Hanoï elle-même a pris l’initiative en septembre 1972 et libéra un certain nombre de prisonniers blessés par l’intermédiaire d’un groupe anti-guerre. Celui-ci communiquait à son tour directement avec l’ambassade de Suède à Hanoï, la seule occidentale sur place, et son chef Jean-Christophe Öberg. Les personnes libérées pourraient être renvoyées chez elles gratuitement depuis Copenhague, après des escales à Pékin et Moscou. Les États-Unis étaient en pleine campagne pour l’élection présidentielle. Öberg a demandé à Palme d’organiser une conférence de presse à Copenhague, ce qui a également eu lieu – avec un buffet, note Qureshi. Dans un commentaire écrit adressé au président, Henry Kissinger avait averti que si le voyage de retour passait par Stockholm, cela pourrait constituer un coup de propagande maximal contre les États-Unis.

Le cadavre du président chilien Salvador Allende est transporté hors du palais présidentiel après le coup d'État militaire du général Augusto Pinochet en 1973.

Photo : AP

De nombreux Américains avaient alors été classés comme MIA, portés disparus au combat, et non comme prisonniers de guerre ou prisonniers de guerre. Dans plusieurs cas, les familles n’ont reçu aucune autre information que celle du décès probable de leur conjoint. Désespérés, ils se tournent donc vers la Suède, « pays neutre ayant des relations diplomatiques avec le Vietnam ». En juin de la même année, Palme se rend aux États-Unis pour recevoir un doctorat honorifique. Le ministère des Affaires étrangères a alors demandé une réunion officieuse avec la Maison Blanche pour discuter des Américains emprisonnés. Nixon a refusé, mais le secrétaire d’État Rogers a accepté.
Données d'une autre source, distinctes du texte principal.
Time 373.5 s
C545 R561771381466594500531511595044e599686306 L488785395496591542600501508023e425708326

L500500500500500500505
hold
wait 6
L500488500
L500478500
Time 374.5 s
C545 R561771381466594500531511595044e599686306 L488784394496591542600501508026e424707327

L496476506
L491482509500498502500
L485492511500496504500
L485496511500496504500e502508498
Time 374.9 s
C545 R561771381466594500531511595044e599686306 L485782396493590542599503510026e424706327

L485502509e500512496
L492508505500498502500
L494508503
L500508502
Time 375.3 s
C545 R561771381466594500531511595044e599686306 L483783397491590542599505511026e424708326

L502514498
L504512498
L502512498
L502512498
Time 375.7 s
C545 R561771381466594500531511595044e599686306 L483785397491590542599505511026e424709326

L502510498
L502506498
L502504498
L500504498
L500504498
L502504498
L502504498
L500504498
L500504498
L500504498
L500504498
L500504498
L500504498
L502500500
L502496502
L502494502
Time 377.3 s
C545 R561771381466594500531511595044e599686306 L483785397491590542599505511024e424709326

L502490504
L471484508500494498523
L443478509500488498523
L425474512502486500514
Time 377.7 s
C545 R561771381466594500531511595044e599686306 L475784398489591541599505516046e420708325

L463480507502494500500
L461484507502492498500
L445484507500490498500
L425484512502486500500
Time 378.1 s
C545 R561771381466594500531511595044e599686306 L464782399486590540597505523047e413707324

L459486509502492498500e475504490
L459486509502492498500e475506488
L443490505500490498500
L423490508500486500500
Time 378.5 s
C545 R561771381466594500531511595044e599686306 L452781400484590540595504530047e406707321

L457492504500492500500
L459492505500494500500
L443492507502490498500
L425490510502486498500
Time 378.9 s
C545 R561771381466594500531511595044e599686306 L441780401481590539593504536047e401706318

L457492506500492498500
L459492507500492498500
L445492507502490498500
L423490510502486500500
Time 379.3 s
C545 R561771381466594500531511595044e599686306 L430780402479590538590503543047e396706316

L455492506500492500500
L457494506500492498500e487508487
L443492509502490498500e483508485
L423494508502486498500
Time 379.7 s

Palme a ensuite rencontré une délégation d’une organisation de proches. Il a ensuite pu remettre une liste de 203 personnes disparues à l’ambassadeur du Vietnam à Stockholm. À la fin de l’année, le gouvernement avait reçu 5 000 lettres à ce sujet. Au total, la Suède a pu fournir des listes de 368 prisonniers restés au Vietnam d’août 1964 à novembre 1970.

Le travail réussi d’Olof Palme a été remarqué par Henry Kissinger, qui a informé Nixon, écrit Qureshi. Le président de l’association familiale a remercié le Premier ministre et l’ambassadeur Öberg, ainsi que SAS, pour leur aide irremplaçable. Le président Nixon a également remercié – mais pas la Suède mais son secrétaire d’État Rogers. À Noël 1972, Nixon commença à bombarder Hanoï et Haïphong. Palme a condamné les attentats et les a ajoutés à la liste d’autres atrocités historiques : Guernica, Oradour, Babij Jar, Katyn, Lidice, Sharpeville et Treblinka. Nixon a répondu en retirant son ambassadeur de Stockholm. Lubna Qureshi conclut son étude exceptionnellement approfondie par les mots suivants : « Un an après l’assassinat de Palme en 1986, son successeur Ingvar Carlsson rendit visite au président Ronald Reagan. Mais Palme n’a jamais reçu d’invitation au bâtiment gouvernemental après la fin de la guerre du Vietnam”.

La visite d’Ingvar Carlsson était une visite d’État avec toutes les fastes, y compris la danse après le dîner à la Maison Blanche. Pendant le bal, j’ai croisé le couple du vice-président George H Bush et son épouse Barbara. Lors de l’accident, Bush a déclaré : « J’aurais aimé qu’Olof Palme fasse l’expérience de cela ». Concernant une éventuelle invitation de Palme, il convient également d’ajouter ce qui suit : lors d’une conversation dans les jours qui ont suivi l’assassinat de Palme, le responsable des affaires européennes à la Maison Blanche, Peter Sommer, a pu dire à Ulf Hjertonsson, alors ministre à la ambassade de Suède à Washington, que les collaborateurs du président avaient commencé à planifier une visite de Palme.

Pierre Schori est écrivain et a été ministre et ambassadeur à l’ONU. Son dernier livre est “Le bidonville prend sa revanche – le rêve d’une Amérique démocratique” (Ordfront).